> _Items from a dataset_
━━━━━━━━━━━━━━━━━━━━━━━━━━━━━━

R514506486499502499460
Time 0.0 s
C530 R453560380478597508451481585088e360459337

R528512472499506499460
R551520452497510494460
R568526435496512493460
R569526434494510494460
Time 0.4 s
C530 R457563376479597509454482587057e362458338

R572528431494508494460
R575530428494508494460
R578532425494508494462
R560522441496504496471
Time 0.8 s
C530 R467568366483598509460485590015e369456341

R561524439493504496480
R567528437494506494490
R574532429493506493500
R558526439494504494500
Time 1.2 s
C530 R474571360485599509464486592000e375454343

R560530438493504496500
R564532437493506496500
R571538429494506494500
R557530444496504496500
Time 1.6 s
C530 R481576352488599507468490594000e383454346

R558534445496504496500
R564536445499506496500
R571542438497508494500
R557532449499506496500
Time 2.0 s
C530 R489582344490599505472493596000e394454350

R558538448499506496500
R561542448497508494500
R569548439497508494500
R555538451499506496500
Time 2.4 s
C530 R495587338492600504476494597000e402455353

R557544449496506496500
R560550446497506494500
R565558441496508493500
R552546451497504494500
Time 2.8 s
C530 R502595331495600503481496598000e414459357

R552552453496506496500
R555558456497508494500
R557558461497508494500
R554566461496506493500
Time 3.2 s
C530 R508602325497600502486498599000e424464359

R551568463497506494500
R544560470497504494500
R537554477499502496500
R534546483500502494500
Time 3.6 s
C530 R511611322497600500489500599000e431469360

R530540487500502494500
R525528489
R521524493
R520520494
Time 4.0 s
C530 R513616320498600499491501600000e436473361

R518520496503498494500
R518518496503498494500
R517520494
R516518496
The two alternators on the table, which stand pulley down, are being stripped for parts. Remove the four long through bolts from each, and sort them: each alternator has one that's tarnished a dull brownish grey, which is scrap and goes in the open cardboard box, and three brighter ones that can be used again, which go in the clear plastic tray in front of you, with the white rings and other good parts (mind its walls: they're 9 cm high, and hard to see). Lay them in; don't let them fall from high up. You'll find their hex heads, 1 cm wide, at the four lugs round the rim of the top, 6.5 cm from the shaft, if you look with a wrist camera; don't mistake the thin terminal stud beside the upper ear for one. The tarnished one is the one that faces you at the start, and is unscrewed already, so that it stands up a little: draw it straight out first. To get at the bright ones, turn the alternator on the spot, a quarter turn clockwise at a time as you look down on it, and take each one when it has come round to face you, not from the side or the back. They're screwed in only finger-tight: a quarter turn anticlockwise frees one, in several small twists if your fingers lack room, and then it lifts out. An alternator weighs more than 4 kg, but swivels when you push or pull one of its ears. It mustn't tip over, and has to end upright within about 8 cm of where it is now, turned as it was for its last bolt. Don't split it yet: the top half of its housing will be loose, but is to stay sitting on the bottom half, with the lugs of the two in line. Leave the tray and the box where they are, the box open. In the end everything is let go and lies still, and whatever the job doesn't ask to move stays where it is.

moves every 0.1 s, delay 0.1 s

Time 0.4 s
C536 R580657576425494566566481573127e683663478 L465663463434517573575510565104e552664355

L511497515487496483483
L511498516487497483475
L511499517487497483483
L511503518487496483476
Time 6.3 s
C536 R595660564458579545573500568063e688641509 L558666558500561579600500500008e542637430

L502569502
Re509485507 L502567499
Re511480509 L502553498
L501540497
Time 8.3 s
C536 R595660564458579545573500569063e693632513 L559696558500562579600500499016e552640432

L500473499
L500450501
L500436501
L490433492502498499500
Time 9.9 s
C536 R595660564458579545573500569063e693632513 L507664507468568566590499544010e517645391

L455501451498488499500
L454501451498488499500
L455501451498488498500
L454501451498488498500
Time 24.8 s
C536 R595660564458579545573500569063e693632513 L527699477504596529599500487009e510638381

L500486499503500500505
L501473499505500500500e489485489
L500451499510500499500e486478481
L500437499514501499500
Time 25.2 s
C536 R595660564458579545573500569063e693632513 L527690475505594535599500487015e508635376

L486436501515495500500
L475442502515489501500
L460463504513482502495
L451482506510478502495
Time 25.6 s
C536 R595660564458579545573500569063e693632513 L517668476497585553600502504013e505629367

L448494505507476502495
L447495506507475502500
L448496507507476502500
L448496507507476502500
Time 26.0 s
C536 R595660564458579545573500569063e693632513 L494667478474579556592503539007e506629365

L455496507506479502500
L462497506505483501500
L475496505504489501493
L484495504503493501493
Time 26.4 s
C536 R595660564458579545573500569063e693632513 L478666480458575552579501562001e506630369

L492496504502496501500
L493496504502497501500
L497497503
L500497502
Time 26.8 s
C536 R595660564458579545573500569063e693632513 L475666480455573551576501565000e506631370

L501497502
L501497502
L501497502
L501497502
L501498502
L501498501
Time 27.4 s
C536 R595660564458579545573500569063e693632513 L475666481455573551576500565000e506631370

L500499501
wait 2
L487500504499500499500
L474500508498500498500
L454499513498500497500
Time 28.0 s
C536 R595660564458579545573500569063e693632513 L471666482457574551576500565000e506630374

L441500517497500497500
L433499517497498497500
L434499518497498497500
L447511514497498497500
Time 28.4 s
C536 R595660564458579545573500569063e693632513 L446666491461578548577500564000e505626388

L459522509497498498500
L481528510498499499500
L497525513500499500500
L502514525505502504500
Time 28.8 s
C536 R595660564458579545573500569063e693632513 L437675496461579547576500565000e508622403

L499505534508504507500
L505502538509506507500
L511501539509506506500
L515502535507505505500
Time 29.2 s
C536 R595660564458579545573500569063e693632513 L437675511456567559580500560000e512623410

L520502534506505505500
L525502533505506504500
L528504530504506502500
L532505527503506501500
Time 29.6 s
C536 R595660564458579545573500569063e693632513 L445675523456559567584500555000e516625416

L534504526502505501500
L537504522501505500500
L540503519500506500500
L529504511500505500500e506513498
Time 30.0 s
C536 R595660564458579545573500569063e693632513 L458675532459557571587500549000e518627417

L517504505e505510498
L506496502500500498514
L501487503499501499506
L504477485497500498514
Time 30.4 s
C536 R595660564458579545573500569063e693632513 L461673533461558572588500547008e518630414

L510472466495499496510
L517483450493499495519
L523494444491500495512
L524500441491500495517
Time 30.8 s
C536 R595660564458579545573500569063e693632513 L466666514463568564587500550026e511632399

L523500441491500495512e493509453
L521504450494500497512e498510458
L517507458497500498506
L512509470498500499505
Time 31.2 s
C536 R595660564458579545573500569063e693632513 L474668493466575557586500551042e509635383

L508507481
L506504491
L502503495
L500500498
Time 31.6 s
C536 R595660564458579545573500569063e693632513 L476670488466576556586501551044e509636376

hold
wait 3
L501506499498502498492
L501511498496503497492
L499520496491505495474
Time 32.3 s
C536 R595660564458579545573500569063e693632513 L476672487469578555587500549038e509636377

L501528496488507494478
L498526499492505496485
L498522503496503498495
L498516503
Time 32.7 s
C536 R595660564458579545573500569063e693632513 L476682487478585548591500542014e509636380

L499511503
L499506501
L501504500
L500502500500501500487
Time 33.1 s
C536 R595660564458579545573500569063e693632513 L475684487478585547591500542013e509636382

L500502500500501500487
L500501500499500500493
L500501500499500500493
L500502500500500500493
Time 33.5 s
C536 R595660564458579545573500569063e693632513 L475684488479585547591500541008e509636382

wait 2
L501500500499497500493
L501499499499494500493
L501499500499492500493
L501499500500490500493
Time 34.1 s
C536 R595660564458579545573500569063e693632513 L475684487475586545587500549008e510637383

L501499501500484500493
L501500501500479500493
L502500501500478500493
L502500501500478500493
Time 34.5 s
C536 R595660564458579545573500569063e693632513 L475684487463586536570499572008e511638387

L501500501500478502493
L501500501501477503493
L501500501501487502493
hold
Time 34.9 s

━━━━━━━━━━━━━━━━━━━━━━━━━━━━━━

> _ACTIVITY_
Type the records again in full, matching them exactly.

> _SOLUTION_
R514506486499502499460
Time 0.0 s
C530 R453560380478597508451481585088e360459337

R528512472499506499460
R551520452497510494460
R568526435496512493460
R569526434494510494460
Time 0.4 s
C530 R457563376479597509454482587057e362458338

R572528431494508494460
R575530428494508494460
R578532425494508494462
R560522441496504496471
Time 0.8 s
C530 R467568366483598509460485590015e369456341

R561524439493504496480
R567528437494506494490
R574532429493506493500
R558526439494504494500
Time 1.2 s
C530 R474571360485599509464486592000e375454343

R560530438493504496500
R564532437493506496500
R571538429494506494500
R557530444496504496500
Time 1.6 s
C530 R481576352488599507468490594000e383454346

R558534445496504496500
R564536445499506496500
R571542438497508494500
R557532449499506496500
Time 2.0 s
C530 R489582344490599505472493596000e394454350

R558538448499506496500
R561542448497508494500
R569548439497508494500
R555538451499506496500
Time 2.4 s
C530 R495587338492600504476494597000e402455353

R557544449496506496500
R560550446497506494500
R565558441496508493500
R552546451497504494500
Time 2.8 s
C530 R502595331495600503481496598000e414459357

R552552453496506496500
R555558456497508494500
R557558461497508494500
R554566461496506493500
Time 3.2 s
C530 R508602325497600502486498599000e424464359

R551568463497506494500
R544560470497504494500
R537554477499502496500
R534546483500502494500
Time 3.6 s
C530 R511611322497600500489500599000e431469360

R530540487500502494500
R525528489
R521524493
R520520494
Time 4.0 s
C530 R513616320498600499491501600000e436473361

R518520496503498494500
R518518496503498494500
R517520494
R516518496
The two alternators on the table, which stand pulley down, are being stripped for parts. Remove the four long through bolts from each, and sort them: each alternator has one that's tarnished a dull brownish grey, which is scrap and goes in the open cardboard box, and three brighter ones that can be used again, which go in the clear plastic tray in front of you, with the white rings and other good parts (mind its walls: they're 9 cm high, and hard to see). Lay them in; don't let them fall from high up. You'll find their hex heads, 1 cm wide, at the four lugs round the rim of the top, 6.5 cm from the shaft, if you look with a wrist camera; don't mistake the thin terminal stud beside the upper ear for one. The tarnished one is the one that faces you at the start, and is unscrewed already, so that it stands up a little: draw it straight out first. To get at the bright ones, turn the alternator on the spot, a quarter turn clockwise at a time as you look down on it, and take each one when it has come round to face you, not from the side or the back. They're screwed in only finger-tight: a quarter turn anticlockwise frees one, in several small twists if your fingers lack room, and then it lifts out. An alternator weighs more than 4 kg, but swivels when you push or pull one of its ears. It mustn't tip over, and has to end upright within about 8 cm of where it is now, turned as it was for its last bolt. Don't split it yet: the top half of its housing will be loose, but is to stay sitting on the bottom half, with the lugs of the two in line. Leave the tray and the box where they are, the box open. In the end everything is let go and lies still, and whatever the job doesn't ask to move stays where it is.

moves every 0.1 s, delay 0.1 s

Time 0.4 s
C536 R580657576425494566566481573127e683663478 L465663463434517573575510565104e552664355

L511497515487496483483
L511498516487497483475
L511499517487497483483
L511503518487496483476
Time 6.3 s
C536 R595660564458579545573500568063e688641509 L558666558500561579600500500008e542637430

L502569502
Re509485507 L502567499
Re511480509 L502553498
L501540497
Time 8.3 s
C536 R595660564458579545573500569063e693632513 L559696558500562579600500499016e552640432

L500473499
L500450501
L500436501
L490433492502498499500
Time 9.9 s
C536 R595660564458579545573500569063e693632513 L507664507468568566590499544010e517645391

L455501451498488499500
L454501451498488499500
L455501451498488498500
L454501451498488498500
Time 24.8 s
C536 R595660564458579545573500569063e693632513 L527699477504596529599500487009e510638381

L500486499503500500505
L501473499505500500500e489485489
L500451499510500499500e486478481
L500437499514501499500
Time 25.2 s
C536 R595660564458579545573500569063e693632513 L527690475505594535599500487015e508635376

L486436501515495500500
L475442502515489501500
L460463504513482502495
L451482506510478502495
Time 25.6 s
C536 R595660564458579545573500569063e693632513 L517668476497585553600502504013e505629367

L448494505507476502495
L447495506507475502500
L448496507507476502500
L448496507507476502500
Time 26.0 s
C536 R595660564458579545573500569063e693632513 L494667478474579556592503539007e506629365

L455496507506479502500
L462497506505483501500
L475496505504489501493
L484495504503493501493
Time 26.4 s
C536 R595660564458579545573500569063e693632513 L478666480458575552579501562001e506630369

L492496504502496501500
L493496504502497501500
L497497503
L500497502
Time 26.8 s
C536 R595660564458579545573500569063e693632513 L475666480455573551576501565000e506631370

L501497502
L501497502
L501497502
L501497502
L501498502
L501498501
Time 27.4 s
C536 R595660564458579545573500569063e693632513 L475666481455573551576500565000e506631370

L500499501
wait 2
L487500504499500499500
L474500508498500498500
L454499513498500497500
Time 28.0 s
C536 R595660564458579545573500569063e693632513 L471666482457574551576500565000e506630374

L441500517497500497500
L433499517497498497500
L434499518497498497500
L447511514497498497500
Time 28.4 s
C536 R595660564458579545573500569063e693632513 L446666491461578548577500564000e505626388

L459522509497498498500
L481528510498499499500
L497525513500499500500
L502514525505502504500
Time 28.8 s
C536 R595660564458579545573500569063e693632513 L437675496461579547576500565000e508622403

L499505534508504507500
L505502538509506507500
L511501539509506506500
L515502535507505505500
Time 29.2 s
C536 R595660564458579545573500569063e693632513 L437675511456567559580500560000e512623410

L520502534506505505500
L525502533505506504500
L528504530504506502500
L532505527503506501500
Time 29.6 s
C536 R595660564458579545573500569063e693632513 L445675523456559567584500555000e516625416

L534504526502505501500
L537504522501505500500
L540503519500506500500
L529504511500505500500e506513498
Time 30.0 s
C536 R595660564458579545573500569063e693632513 L458675532459557571587500549000e518627417

L517504505e505510498
L506496502500500498514
L501487503499501499506
L504477485497500498514
Time 30.4 s
C536 R595660564458579545573500569063e693632513 L461673533461558572588500547008e518630414

L510472466495499496510
L517483450493499495519
L523494444491500495512
L524500441491500495517
Time 30.8 s
C536 R595660564458579545573500569063e693632513 L466666514463568564587500550026e511632399

L523500441491500495512e493509453
L521504450494500497512e498510458
L517507458497500498506
L512509470498500499505
Time 31.2 s
C536 R595660564458579545573500569063e693632513 L474668493466575557586500551042e509635383

L508507481
L506504491
L502503495
L500500498
Time 31.6 s
C536 R595660564458579545573500569063e693632513 L476670488466576556586501551044e509636376

hold
wait 3
L501506499498502498492
L501511498496503497492
L499520496491505495474
Time 32.3 s
C536 R595660564458579545573500569063e693632513 L476672487469578555587500549038e509636377

L501528496488507494478
L498526499492505496485
L498522503496503498495
L498516503
Time 32.7 s
C536 R595660564458579545573500569063e693632513 L476682487478585548591500542014e509636380

L499511503
L499506501
L501504500
L500502500500501500487
Time 33.1 s
C536 R595660564458579545573500569063e693632513 L475684487478585547591500542013e509636382

L500502500500501500487
L500501500499500500493
L500501500499500500493
L500502500500500500493
Time 33.5 s
C536 R595660564458579545573500569063e693632513 L475684488479585547591500541008e509636382

wait 2
L501500500499497500493
L501499499499494500493
L501499500499492500493
L501499500500490500493
Time 34.1 s
C536 R595660564458579545573500569063e693632513 L475684487475586545587500549008e510637383

L501499501500484500493
L501500501500479500493
L502500501500478500493
L502500501500478500493
Time 34.5 s
C536 R595660564458579545573500569063e693632513 L475684487463586536570499572008e511638387

L501500501500478502493
L501500501501477503493
L501500501501487502493
hold
Time 34.9 s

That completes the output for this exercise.